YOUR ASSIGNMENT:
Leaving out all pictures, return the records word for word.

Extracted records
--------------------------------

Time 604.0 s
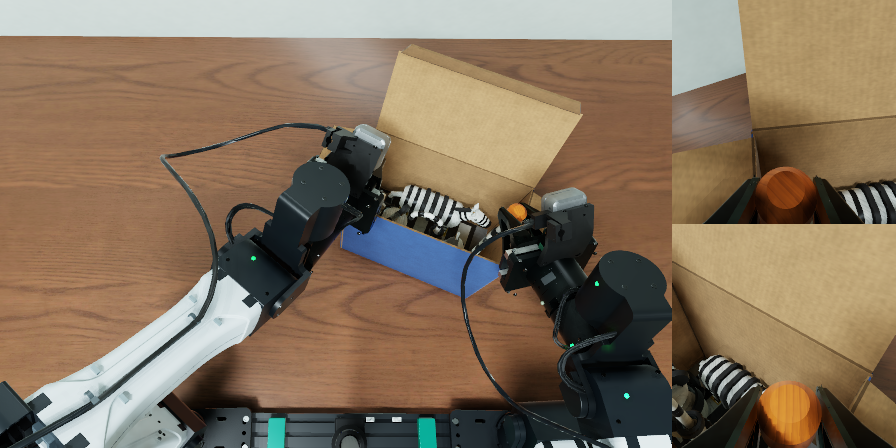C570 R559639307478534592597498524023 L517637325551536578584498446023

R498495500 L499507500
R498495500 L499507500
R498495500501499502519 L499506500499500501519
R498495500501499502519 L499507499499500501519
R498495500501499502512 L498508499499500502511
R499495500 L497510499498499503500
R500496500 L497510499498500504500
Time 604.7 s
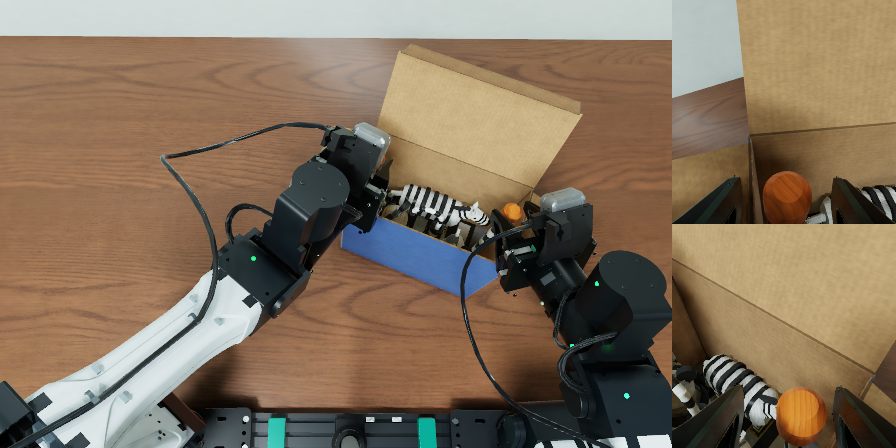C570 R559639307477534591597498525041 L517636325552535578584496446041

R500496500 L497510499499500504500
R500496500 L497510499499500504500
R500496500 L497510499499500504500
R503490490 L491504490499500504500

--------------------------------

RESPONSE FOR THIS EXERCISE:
Time 604.0 s
C570 R559639307478534592597498524023 L517637325551536578584498446023

R498495500 L499507500
R498495500 L499507500
R498495500501499502519 L499506500499500501519
R498495500501499502519 L499507499499500501519
R498495500501499502512 L498508499499500502511
R499495500 L497510499498499503500
R500496500 L497510499498500504500
Time 604.7 s
C570 R559639307477534591597498525041 L517636325552535578584496446041

R500496500 L497510499499500504500
R500496500 L497510499499500504500
R500496500 L497510499499500504500
R503490490 L491504490499500504500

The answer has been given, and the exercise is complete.